There isn’t anything special about baseball itself. Kids around the world feel the same about soccer and cricket and Formula One. They put their dreams into these sports because dreams need some sort of basket to keep them safe. Sports have a reliability about them. They’re order-based and easily understood. At the end, a winner is declared. Afterwards, the world resets itself in preparation for the next contest. Life, it seemed to me back then, was a series of unimportant events between at-bats.
My sister Susan has Down Syndrome, and much of my early childhood was spent trundling from doctor’s appointment to doctor’s appointment for her. My parents fought a lot, and then they divorced. My brother had surgery to correct a cleft palate. I was the middle child, bereft of medical problems that would have afforded me much-needed attention from my mom. My childhood is not much more than a blur of Kodachrome slides, none of them particularly inspiring.
During baseball season, though, I could be inspired. When Reggie was at the plate. Or Thurman Munson. Or Ron Guidry closing out a game. Chris Chambliss out in center field. Their volatile manager, Billy Martin, barking from the dugout. That life, the life of a baseball team, was more real to me than my own. That was where I lived, up in the Bronx with my guys instead of in the crummy New Jersey townhouse I shared with my brother and sister.
Only a couple years later, I ditched baseball for theater. My mom had given me the choice – one or the other – because she didn’t have time to chauffeur me to both. I chose to give up one dream for another. Baseball for Broadway. In retrospect, it was a good decision. I was never going to be a Major League baseball player. I never made it to Broadway, either, but I somehow figured out a way to turn a dumb kid’s dream into a career.
Every now and again, though, when the postseason starts, I do feel a twinge of regret. Not that I didn’t pursue baseball further, but that I allowed the magic to dissipate. I suppose that’s inevitable with age. The older we get the clearer we see the illusions. The twinge, then, is for a child’s ability to believe in magic at all. Maybe it’s why I felt so sad when the disgraced Pete Rose died this week. Eighty-two years and never stopped believing in the magic of baseball, long after baseball had stopped believing in him. Sports have the unique ability to make magic real.

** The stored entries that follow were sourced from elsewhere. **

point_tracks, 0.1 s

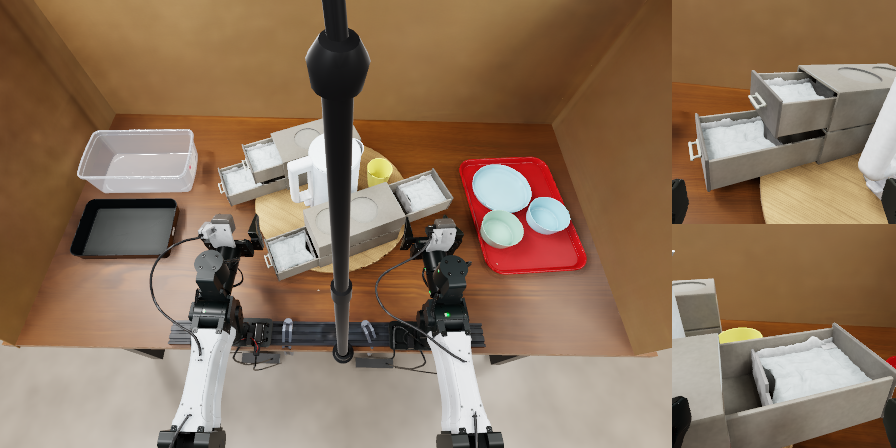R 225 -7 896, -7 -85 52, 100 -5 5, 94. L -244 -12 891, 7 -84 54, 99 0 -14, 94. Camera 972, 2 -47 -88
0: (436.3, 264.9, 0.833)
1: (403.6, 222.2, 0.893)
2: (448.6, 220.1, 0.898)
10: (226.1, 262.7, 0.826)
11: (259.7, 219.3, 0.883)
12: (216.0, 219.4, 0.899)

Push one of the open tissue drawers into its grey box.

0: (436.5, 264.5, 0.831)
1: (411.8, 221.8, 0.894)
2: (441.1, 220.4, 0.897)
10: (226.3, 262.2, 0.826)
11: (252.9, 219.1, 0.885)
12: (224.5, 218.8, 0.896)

I probably won’t watch a single baseball playoff game this year. Won’t watch the World Series, either. But I remain grateful for what baseball did for me when I needed it and I will always feel affection for the now much-younger men whose job it is to step onto those perfectly groomed grasses and inspire kids to dream.

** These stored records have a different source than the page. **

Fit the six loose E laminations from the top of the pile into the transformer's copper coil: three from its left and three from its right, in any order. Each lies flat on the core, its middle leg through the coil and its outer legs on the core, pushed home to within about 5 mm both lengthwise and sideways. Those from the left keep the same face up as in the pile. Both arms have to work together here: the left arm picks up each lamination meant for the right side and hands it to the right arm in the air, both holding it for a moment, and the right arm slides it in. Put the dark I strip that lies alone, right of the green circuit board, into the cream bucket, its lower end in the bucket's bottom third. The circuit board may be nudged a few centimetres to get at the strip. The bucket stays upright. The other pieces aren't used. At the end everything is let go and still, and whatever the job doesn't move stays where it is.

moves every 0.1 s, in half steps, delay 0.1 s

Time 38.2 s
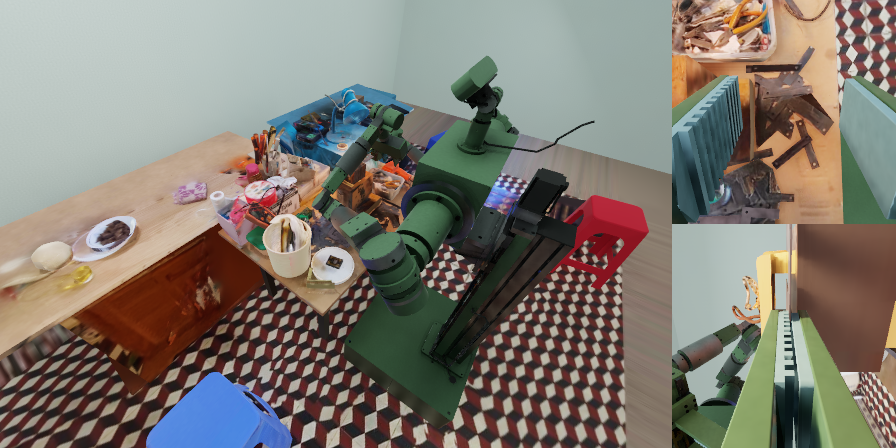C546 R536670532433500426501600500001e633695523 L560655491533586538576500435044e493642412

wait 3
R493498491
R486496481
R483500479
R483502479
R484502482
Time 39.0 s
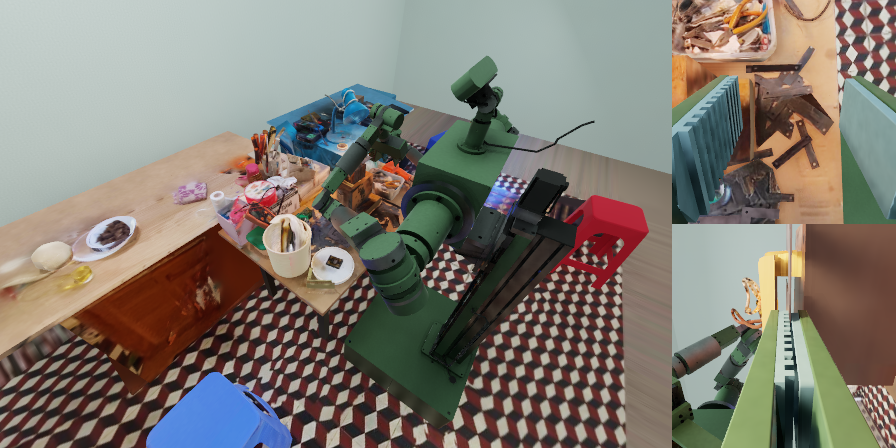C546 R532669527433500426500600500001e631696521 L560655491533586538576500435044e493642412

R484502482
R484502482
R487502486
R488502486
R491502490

Aw, Michael, watch the games. Watch one or two. The magic is still there…..
This was terrific. I have a goal to visit all 30 MLB stadiums and knocked out both Camden Yards (Baltimore) and Citizens Bank Park (Philadelphia) the last week of the season on back to back days. They both provided such unique experiences, yet there was that buzzing energy throughout that was so cool to see.
I haven't kept up with baseball as much either, but you nailed it: there's a magic within the sport that really helps us as kids, and we can only hope to hold onto it in adulthood.